T = 35 + 273.15 = 308.15K
Now, plug in the values:
(P O2) (V O2) = (n O2) (R) (T)
(632 mmHg) (84.8 L) = (n O2) (0.0821 L·atm/mol·K) (308.15 K)
Convert mmHg to atm by dividing by 760:
(0.832 atm) (84.8 L) = (n O2) (0.0821 L·atm/mol·K) (308.15 K)
Simplify:
(70.2976) = (n O2) (25.30778)
n O2 = 2.776 mol O2
2. Convert the mass of NO to moles:
m NO = 158.2 g
Molar mass of NO = 14.01 g/mol + 16.00 g/mol = 30.01 g/mol
n NO = (158.2 g) / (30.01 g/mol) = 5.271 mol NO
3. Use the balanced equation to compare the ratio of NO to O2:
2 NO : 1 O2
5.271 mol NO : (2.776 mol O2)/2 = 1.388 mol O2
Since the ratio is less than 1, the limiting reagent is O2.

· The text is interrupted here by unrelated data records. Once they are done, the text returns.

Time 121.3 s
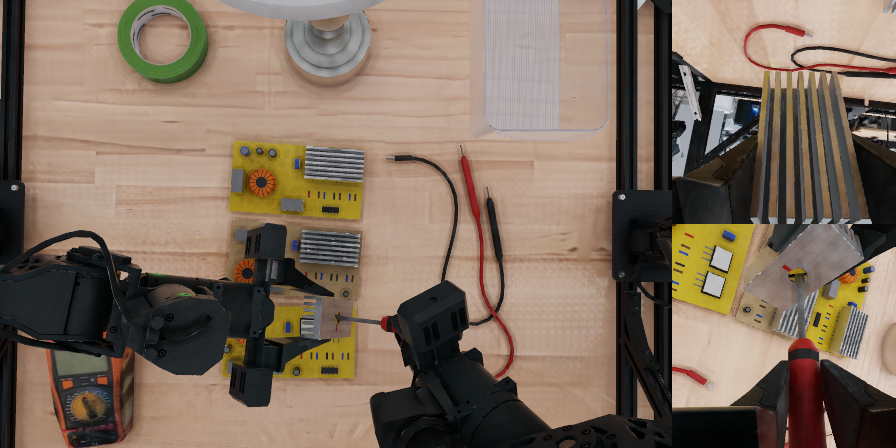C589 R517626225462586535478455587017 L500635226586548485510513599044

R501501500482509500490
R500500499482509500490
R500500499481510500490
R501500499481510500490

b) To calculate percent yield, we need the actual yield and the theoretical yield. The theoretical yield can be calculated using the limiting reagent:
1. Convert the volume of NO2 from liters to moles using the ideal gas law equation, same as in part a:
(P NO2) (V NO2) = (n NO2) (R) (T)
(632 mmHg) (97.3 L) = (n NO2) (0.0821 L·atm/mol·K) (308.15 K)
Convert mmHg to atm by dividing by 760:
(0.832 atm) (97.3 L) = (n NO2) (0.0821 L·atm/mol·K) (308.15 K)
Simplify:
(80.7776) = (n NO2) (25.30778)
n NO2 = 3.195 mol NO2
2. Use the stoichiometry of the balanced equation to calculate the theoretical yield of NO2:
2 mol NO : 2 mol NO2
5.271 mol NO : (3.195 mol NO2)/2 = 2.081 mol NO2
3. Calculate the percent yield:
Percent Yield = (Actual Yield / Theoretical Yield) x 100%
Actual Yield = 97.3 L (given)
Theoretical Yield = 2.081 mol NO2 x (44.01 g/mol) = 91.44 g NO2
Percent Yield = (97.3 g / 91.44 g) x 100%
To find the limiting reagent in the given reaction, we need to compare the amounts of each reactant provided and determine which one will be completely consumed first.
a) To find the limiting reagent, we will use the concept of stoichiometry and molar ratios. First, we need to convert the given quantities of O2 and NO into moles.
1. Convert the volume of O2 to moles using the ideal gas law equation: PV = nRT, where
P = pressure (632 mm Hg)
V = volume (84.8 L)
n = moles
R = gas constant (0.0821 L.atm/K.mol)
T = temperature in Kelvin (35 degrees Celsius + 273.15)
Using PV = nRT, we have:
n(O2) = (P * V) / (R * T)
n(O2) = (632 mm Hg * 84.8 L) / (0.0821 L.atm/K.mol * (35 + 273.15))
n(O2) = 22.31 mol
2. Convert the mass of NO to moles using its molar mass. The molar mass of NO is 30.01 g/mol.
n(NO) = mass / molar mass
n(NO) = 158.2 g / 30.01 g/mol
n(NO) = 5.27 mol
Now that we have the number of moles for each reactant, we can compare their stoichiometric coefficients to determine which reactant is limiting. The stoichiometric coefficient ratio is 2:1 for NO/O2.
Comparing the moles, we find that we have excess O2 (22.31 mol) and limited NO (5.27 mol). This means NO is the limiting reagent.
b) To find the percent yield, we need to compare the actual amount of NO2 formed to the theoretical amount calculated from the limiting reagent.
1. Calculate the theoretical yield of NO2 using the stoichiometric ratio from the balanced equation. The stoichiometric ratio is 2:2, so the number of moles of NO2 formed will be equal to the number of moles of NO used.
Theoretical yield of NO2 = moles of NO2 formed = moles of NO used = n(NO)
Theoretical yield of NO2 = 5.27 mol
2. Convert the volume of NO2 produced to moles using the ideal gas law equation. The conditions are the same as given in part (a) (35 degrees Celsius and 632 mm Hg).
n(NO2) = (P * V) / (R * T)
n(NO2) = (632 mm Hg * 97.3 L) / (0.0821 L.atm/K.mol * (35 + 273.15))
n(NO2) = 32.76 mol
3. Calculate the percent yield using the formula:
Percent Yield = (Actual Yield / Theoretical Yield) * 100
Percent Yield = (32.76 mol / 5.27 mol) * 100
Percent Yield = 622.96%
Therefore, the percent yield of NO2 is 622.96%.